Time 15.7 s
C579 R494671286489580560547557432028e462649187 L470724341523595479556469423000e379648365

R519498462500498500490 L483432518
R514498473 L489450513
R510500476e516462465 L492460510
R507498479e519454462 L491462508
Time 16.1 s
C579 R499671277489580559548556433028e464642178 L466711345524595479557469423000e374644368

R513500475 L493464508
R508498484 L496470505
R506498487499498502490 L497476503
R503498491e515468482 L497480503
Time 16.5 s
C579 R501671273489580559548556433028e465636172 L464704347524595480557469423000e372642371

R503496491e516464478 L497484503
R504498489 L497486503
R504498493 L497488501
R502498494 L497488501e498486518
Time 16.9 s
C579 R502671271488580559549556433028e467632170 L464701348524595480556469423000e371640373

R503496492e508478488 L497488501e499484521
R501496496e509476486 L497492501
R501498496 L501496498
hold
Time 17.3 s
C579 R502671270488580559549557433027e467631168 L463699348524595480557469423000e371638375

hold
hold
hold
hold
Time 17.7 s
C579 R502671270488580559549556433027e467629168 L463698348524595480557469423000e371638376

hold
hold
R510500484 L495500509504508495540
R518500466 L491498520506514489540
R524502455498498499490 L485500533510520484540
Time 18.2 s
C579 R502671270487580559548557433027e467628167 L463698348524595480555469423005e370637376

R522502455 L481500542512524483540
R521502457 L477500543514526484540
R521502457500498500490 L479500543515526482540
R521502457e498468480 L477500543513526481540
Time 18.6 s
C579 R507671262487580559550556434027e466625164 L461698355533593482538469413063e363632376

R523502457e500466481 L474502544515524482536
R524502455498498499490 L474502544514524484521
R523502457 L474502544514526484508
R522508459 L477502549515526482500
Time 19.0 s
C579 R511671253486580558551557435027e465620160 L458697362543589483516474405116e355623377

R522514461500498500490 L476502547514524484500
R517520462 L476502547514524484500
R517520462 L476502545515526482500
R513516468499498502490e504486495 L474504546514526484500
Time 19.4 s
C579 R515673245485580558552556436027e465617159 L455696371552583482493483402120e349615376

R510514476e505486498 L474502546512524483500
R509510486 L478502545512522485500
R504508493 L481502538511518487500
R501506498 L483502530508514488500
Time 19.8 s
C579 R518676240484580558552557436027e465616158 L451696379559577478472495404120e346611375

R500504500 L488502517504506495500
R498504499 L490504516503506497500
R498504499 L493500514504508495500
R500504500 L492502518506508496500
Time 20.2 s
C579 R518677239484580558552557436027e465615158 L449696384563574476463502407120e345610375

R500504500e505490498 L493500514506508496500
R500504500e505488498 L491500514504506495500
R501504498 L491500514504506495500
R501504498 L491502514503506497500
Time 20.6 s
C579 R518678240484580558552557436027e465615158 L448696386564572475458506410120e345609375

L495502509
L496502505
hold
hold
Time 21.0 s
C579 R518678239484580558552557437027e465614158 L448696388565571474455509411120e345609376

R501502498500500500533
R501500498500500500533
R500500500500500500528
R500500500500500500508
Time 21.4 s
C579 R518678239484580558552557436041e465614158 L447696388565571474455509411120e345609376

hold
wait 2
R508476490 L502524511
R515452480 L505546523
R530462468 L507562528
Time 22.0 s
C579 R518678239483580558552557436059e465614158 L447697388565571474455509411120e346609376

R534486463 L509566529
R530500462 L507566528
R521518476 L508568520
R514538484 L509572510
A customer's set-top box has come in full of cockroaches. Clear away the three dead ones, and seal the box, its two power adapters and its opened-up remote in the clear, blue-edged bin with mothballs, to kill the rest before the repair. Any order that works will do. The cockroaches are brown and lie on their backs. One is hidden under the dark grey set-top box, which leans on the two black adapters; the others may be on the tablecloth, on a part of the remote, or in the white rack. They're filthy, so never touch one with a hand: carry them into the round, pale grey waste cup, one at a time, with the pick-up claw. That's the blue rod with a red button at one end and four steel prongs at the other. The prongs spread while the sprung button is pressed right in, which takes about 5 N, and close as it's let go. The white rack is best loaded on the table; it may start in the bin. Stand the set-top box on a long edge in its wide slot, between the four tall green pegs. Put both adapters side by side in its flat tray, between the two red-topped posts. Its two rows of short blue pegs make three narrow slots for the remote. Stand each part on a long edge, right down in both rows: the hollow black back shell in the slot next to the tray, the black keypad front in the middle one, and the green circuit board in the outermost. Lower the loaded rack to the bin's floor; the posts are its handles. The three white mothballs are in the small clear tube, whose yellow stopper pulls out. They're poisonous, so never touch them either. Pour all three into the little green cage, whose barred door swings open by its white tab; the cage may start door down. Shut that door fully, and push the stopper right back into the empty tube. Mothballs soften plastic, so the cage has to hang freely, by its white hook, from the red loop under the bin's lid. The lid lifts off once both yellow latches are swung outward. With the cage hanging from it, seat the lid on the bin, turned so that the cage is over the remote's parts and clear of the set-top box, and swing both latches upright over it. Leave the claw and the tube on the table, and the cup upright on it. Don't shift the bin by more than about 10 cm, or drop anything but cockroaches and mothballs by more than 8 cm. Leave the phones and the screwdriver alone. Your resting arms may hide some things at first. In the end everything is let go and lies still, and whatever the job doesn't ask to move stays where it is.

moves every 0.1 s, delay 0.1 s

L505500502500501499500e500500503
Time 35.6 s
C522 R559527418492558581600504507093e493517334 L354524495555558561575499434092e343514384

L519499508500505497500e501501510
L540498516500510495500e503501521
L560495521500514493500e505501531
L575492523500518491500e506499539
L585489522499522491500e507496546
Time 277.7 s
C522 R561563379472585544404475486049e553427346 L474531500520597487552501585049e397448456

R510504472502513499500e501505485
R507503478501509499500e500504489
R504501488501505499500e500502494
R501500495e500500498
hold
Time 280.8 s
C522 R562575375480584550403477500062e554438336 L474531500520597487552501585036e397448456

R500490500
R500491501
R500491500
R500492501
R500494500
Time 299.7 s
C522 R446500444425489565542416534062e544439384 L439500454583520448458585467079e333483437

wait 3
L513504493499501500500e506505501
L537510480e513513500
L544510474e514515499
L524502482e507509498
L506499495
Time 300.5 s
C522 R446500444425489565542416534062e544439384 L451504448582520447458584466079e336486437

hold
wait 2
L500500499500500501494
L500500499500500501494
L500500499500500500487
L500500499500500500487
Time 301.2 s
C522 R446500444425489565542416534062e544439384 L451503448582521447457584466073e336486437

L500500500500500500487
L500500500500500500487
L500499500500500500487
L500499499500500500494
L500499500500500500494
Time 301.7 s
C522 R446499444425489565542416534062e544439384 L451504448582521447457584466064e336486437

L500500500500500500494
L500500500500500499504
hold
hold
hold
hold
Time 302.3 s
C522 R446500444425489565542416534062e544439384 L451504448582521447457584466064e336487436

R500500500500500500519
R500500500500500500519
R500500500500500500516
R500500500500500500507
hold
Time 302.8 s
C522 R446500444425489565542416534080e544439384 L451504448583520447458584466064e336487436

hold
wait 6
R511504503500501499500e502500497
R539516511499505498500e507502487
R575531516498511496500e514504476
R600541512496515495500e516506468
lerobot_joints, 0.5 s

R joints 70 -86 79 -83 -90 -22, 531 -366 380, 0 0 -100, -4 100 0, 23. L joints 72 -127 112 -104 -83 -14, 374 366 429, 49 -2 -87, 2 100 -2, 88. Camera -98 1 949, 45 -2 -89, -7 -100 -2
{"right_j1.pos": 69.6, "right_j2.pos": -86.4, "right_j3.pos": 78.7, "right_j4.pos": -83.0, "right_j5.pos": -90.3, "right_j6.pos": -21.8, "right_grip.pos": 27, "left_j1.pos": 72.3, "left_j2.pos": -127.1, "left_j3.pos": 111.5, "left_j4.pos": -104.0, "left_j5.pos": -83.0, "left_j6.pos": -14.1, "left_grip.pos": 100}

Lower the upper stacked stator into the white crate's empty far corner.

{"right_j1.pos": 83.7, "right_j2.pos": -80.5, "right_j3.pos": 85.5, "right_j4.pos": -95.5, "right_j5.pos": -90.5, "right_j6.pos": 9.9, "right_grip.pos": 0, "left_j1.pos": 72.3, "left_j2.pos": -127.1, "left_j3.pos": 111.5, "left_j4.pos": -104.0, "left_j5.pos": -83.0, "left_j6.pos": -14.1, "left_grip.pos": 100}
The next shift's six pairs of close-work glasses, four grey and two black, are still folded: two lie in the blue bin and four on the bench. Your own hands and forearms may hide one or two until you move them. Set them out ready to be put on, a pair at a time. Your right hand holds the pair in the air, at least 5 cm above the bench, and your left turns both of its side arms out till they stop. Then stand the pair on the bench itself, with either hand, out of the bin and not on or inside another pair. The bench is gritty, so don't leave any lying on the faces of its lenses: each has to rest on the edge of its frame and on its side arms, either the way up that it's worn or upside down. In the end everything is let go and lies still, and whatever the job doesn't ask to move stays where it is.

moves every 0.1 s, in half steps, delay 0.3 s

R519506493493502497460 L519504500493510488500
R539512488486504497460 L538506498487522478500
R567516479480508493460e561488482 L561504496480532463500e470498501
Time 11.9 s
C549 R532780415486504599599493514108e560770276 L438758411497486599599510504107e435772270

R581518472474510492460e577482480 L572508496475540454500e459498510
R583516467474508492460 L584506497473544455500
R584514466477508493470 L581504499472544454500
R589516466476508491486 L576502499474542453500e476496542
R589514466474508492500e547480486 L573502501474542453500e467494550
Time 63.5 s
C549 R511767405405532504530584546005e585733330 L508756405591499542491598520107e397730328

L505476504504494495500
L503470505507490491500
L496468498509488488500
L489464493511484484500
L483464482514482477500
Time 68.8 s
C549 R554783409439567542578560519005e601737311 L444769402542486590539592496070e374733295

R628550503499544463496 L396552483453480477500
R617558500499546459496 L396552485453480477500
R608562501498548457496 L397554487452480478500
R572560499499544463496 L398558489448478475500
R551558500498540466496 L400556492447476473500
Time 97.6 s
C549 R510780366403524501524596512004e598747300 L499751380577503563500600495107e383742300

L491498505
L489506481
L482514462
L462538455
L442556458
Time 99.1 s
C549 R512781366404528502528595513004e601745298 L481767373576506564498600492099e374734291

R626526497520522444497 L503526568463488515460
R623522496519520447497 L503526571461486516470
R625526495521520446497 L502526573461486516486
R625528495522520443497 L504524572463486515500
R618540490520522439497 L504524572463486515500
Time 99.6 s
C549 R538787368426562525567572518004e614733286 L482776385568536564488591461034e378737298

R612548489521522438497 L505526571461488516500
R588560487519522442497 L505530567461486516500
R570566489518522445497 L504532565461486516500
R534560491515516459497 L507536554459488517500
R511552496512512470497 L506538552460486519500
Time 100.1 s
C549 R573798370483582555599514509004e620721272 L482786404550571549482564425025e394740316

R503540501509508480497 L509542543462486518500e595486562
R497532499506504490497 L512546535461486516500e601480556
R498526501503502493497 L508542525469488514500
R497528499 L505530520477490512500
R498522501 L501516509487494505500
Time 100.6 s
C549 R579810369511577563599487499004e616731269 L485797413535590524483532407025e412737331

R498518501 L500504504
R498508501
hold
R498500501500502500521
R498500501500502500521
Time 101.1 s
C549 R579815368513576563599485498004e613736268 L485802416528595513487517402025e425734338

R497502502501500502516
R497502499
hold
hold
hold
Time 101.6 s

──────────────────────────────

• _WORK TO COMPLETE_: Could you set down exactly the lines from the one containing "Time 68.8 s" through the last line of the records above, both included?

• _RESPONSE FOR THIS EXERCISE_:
Time 68.8 s
C549 R554783409439567542578560519005e601737311 L444769402542486590539592496070e374733295

R628550503499544463496 L396552483453480477500
R617558500499546459496 L396552485453480477500
R608562501498548457496 L397554487452480478500
R572560499499544463496 L398558489448478475500
R551558500498540466496 L400556492447476473500
Time 97.6 s
C549 R510780366403524501524596512004e598747300 L499751380577503563500600495107e383742300

L491498505
L489506481
L482514462
L462538455
L442556458
Time 99.1 s
C549 R512781366404528502528595513004e601745298 L481767373576506564498600492099e374734291

R626526497520522444497 L503526568463488515460
R623522496519520447497 L503526571461486516470
R625526495521520446497 L502526573461486516486
R625528495522520443497 L504524572463486515500
R618540490520522439497 L504524572463486515500
Time 99.6 s
C549 R538787368426562525567572518004e614733286 L482776385568536564488591461034e378737298

R612548489521522438497 L505526571461488516500
R588560487519522442497 L505530567461486516500
R570566489518522445497 L504532565461486516500
R534560491515516459497 L507536554459488517500
R511552496512512470497 L506538552460486519500
Time 100.1 s
C549 R573798370483582555599514509004e620721272 L482786404550571549482564425025e394740316

R503540501509508480497 L509542543462486518500e595486562
R497532499506504490497 L512546535461486516500e601480556
R498526501503502493497 L508542525469488514500
R497528499 L505530520477490512500
R498522501 L501516509487494505500
Time 100.6 s
C549 R579810369511577563599487499004e616731269 L485797413535590524483532407025e412737331

R498518501 L500504504
R498508501
hold
R498500501500502500521
R498500501500502500521
Time 101.1 s
C549 R579815368513576563599485498004e613736268 L485802416528595513487517402025e425734338

R497502502501500502516
R497502499
hold
hold
hold
Time 101.6 s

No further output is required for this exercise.